Background
I viewed this article written by Sourav Kayal some days ago and an idea just popped up in my head: Can I use this library to scan barcodes from a PDF document? So I downloaded this library and tested it for the purpose of scanning barcodes from a PDF document. But the library failed to scan the barcodes directly in the PDF document.
Introduction
There is a very popular free .NET PDF library called iTextSharp.
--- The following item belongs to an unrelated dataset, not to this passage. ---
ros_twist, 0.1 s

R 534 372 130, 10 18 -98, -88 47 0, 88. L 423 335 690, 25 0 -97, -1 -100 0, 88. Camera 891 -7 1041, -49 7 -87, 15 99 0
I used it to process a PDF document sometimes. So I tried to complete the job using iTextSharp and the library introduced in the first paragraph. And it worked. So I want to share the solution with you guys here.
What iTextSharp support:
- PDF generation
- PDF manipulation (stamping watermarks, merging/splitting PDFs and so on)
- PDF form filling
- XML functionality
- Digital signatures
- Simple code showing how to use iTextSharp:
-
- Document document = new Document(PageSize.A4, 50, 50, 25, 25);
-
-
- FileStream output = new FileStream("firstPdf.pdf", FileMode.Create);
-
- var writer = PdfWriter.GetInstance(document, output);
-
-
- document.Open();
-
-
- Paragraph welcomeParagraph = new Paragraph("Hello, World!");
-
-
- document.Add(welcomeParagraph);
-
-
- document.Close();
Screenshot
Sample Code to Scan Barcode from PDF
In this part, I present you complete code to fulfill the job. If you don't know how to use the barcode library, please check Sourav Kayal's article. The “Hello, World!” code will make you understand how to use iTextSharp.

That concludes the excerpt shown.